Item 9A Controls and Procedures
Our management, with the participation of our chief executive officer and chief financial officer, evaluated
the effectiveness of our disclosure controls and procedures (as defined in Rules 13a-15(e) and 15d 15(e) under the
Securities Exchange Act of 1934, as amended (the “Exchange Act”)) as of December 31, 2009. Based on this
evaluation, our chief executive officer and chief financial officer concluded that, as of December 31, 2009, our
disclosure controls and procedures were (1) designed to ensure that material information relating to us, including our
consolidated subsidiaries, is made known to our chief executive officer and chief financial officer by others within
those entities, particularly during the period in which this report was being prepared, and (2) effective, in that they
provide reasonable assurance that information required to be disclosed by us in the reports that we file or submit
under the Exchange Act are recorded, processed, summarized, and reported within the time periods specified in the
SEC’s rules and forms. Disclosure controls and procedures include controls and procedures designed to ensure that
information required to be disclosed by us in the reports that we file or submit under the Exchange Act are
accumulated and communicated to the appropriate members of our management team, including our Chief
Executive Officer and Chief Financial Officer, as appropriate to allow timely decisions regarding required
disclosure.
Management’s Report on Internal Control Over Financial Reporting
Our management is responsible for establishing and maintaining adequate internal control over financial reporting
(as such term is defined in Rules 13a15(f) under the Exchange Act).

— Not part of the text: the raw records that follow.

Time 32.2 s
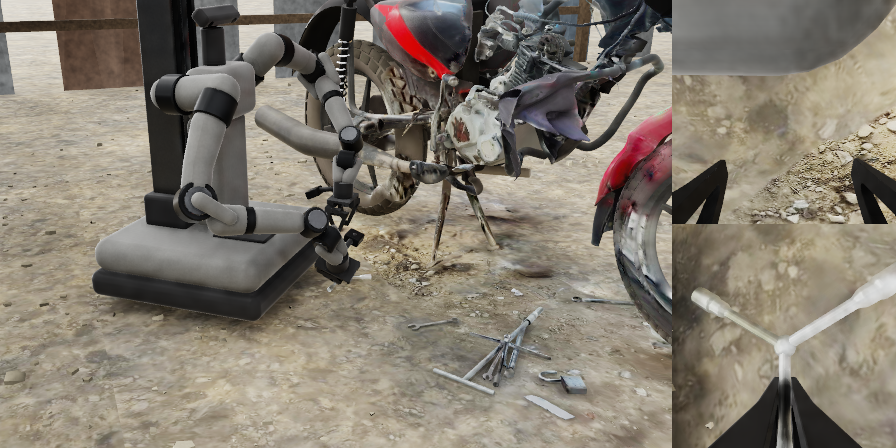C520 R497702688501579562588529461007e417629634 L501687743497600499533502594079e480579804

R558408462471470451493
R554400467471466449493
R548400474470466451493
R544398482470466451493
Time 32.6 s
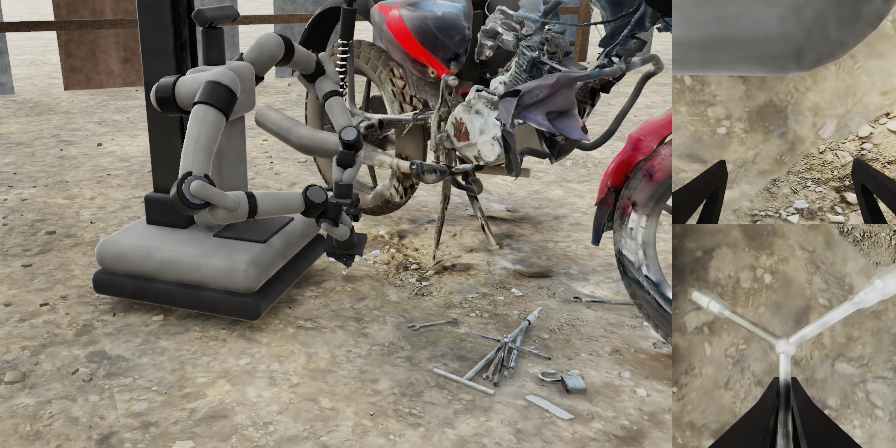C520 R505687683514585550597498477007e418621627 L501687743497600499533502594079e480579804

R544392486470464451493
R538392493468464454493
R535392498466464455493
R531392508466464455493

Under the supervision and with the
participation of our management, including our Chairman and Chief Executive Officer and our Senior Vice
President and Chief Financial Officer, we conducted an evaluation of the effectiveness of our internal control over
financial reporting based on the framework in Internal ControlIntegrated Framework issued by the Committee of
Sponsoring Organizations of the Treadway Commission. Based on our evaluation under the framework in Internal
ControlIntegrated Framework, our management concluded that our internal control over financial reporting was
effective as of December 31, 2009.
We have excluded NextRx from the assessment of internal control over financial reporting as of December 31, 2009
because it was acquired by the Company in a purchase business combination during 2009. NextRx is a wholly-
owned subsidiary whose total assets and total revenues represent 32.0% and 5.5%, respectively, of the related
consolidated financial statement amounts as of and for the year ended December 31, 2009. The effectiveness of our
internal control over financial reporting as of December 31, 2009, has been audited by PricewaterhouseCoopers
LLP, an independent registered public accounting firm, as stated in their report which is set forth in Part II, Item 8 of
this annual report on Form 10-K.
Changes in Internal Control Over Financial Reporting
No change in our internal control over financial reporting (as defined in Rules 13a-15(f) and 15d-15(f)
under the Exchange Act) occurred during the quarter ended December 31, 2009 that has materially affected, or is
reasonably likely to materially affect, our internal control over financial reporting.